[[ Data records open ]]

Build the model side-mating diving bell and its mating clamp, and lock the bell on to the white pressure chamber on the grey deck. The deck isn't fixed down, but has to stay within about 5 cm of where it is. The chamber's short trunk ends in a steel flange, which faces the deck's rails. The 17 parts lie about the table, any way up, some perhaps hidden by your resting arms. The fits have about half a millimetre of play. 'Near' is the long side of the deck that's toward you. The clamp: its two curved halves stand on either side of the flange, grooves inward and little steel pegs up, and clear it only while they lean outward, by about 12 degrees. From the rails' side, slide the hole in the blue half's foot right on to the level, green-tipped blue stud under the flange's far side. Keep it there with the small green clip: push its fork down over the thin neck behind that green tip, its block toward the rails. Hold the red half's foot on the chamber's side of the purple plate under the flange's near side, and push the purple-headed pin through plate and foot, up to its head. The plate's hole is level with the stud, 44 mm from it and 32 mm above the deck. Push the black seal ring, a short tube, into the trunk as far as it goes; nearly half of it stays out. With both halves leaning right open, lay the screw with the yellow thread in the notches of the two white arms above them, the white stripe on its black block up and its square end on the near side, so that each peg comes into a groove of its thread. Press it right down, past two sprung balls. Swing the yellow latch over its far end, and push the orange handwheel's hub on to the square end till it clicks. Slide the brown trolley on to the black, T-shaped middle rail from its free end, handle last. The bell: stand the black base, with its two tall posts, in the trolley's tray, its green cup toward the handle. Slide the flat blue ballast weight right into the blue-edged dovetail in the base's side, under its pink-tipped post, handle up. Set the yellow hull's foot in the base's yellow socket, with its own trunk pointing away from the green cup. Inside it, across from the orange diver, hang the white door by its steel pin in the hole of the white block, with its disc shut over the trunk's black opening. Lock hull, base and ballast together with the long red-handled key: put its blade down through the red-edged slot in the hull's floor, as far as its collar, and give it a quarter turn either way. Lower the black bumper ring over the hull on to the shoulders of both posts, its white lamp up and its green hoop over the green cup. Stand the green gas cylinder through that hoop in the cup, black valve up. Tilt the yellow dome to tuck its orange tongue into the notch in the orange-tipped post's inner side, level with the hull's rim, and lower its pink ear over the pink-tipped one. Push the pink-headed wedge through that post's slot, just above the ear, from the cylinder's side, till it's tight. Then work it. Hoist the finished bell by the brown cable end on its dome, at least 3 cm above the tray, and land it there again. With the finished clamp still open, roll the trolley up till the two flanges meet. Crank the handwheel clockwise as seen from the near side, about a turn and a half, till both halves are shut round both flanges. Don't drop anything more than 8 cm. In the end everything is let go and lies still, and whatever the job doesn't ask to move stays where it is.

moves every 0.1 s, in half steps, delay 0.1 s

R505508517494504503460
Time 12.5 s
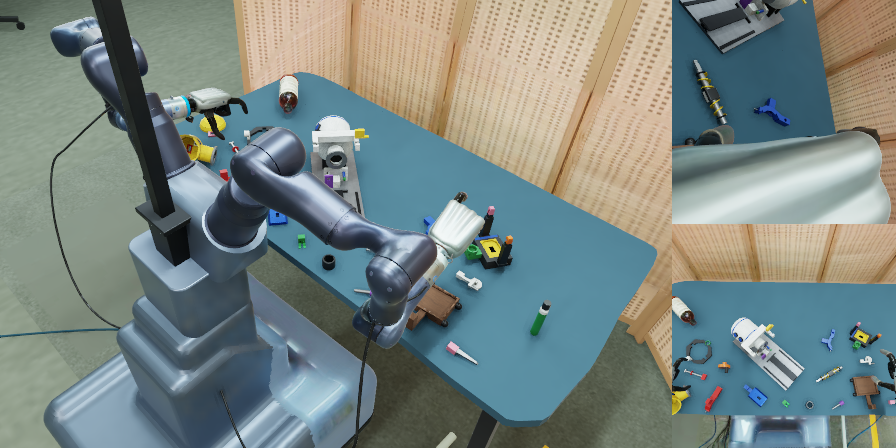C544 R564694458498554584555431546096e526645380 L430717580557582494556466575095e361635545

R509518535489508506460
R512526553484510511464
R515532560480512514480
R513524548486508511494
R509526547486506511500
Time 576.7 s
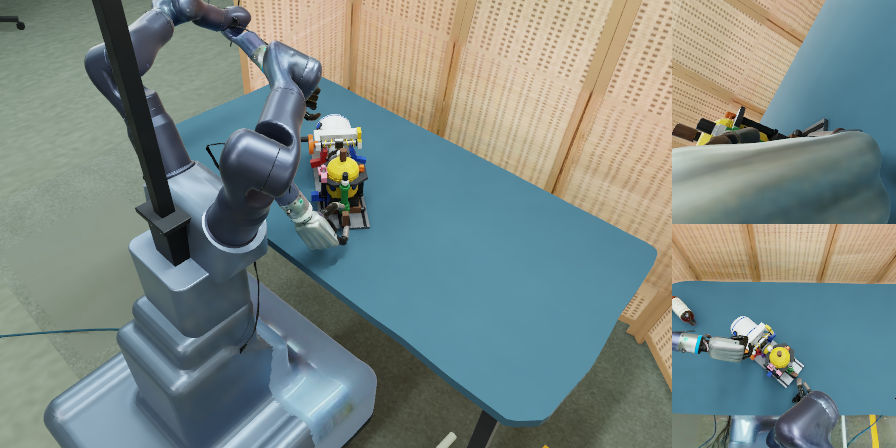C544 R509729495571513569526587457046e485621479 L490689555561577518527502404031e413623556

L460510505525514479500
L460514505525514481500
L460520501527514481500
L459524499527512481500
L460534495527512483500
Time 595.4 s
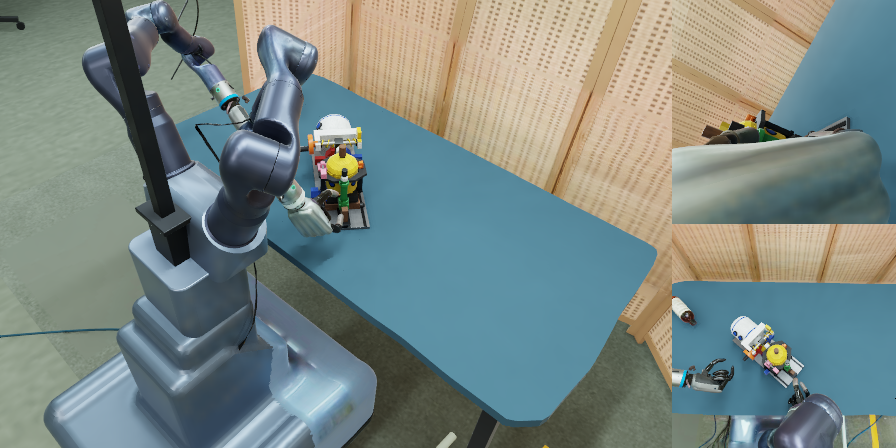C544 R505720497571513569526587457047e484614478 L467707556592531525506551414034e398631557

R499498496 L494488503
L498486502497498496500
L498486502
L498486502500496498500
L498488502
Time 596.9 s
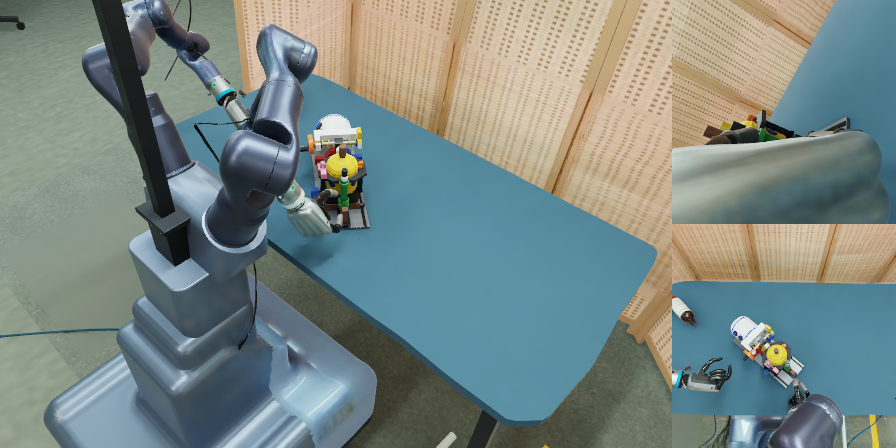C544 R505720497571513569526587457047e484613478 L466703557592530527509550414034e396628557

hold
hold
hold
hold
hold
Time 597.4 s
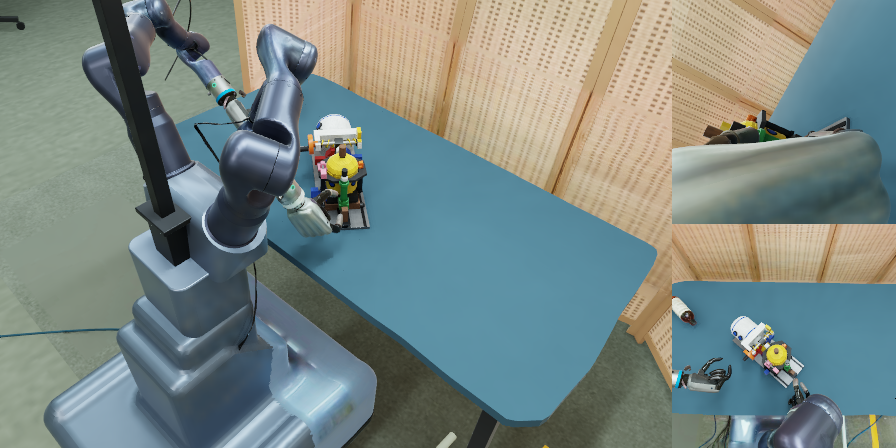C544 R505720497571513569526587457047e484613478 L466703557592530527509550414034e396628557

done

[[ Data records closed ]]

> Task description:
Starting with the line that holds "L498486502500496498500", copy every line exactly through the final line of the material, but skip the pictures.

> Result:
L498486502500496498500
L498488502
Time 596.9 s
C544 R505720497571513569526587457047e484613478 L466703557592530527509550414034e396628557

hold
hold
hold
hold
hold
Time 597.4 s
C544 R505720497571513569526587457047e484613478 L466703557592530527509550414034e396628557

done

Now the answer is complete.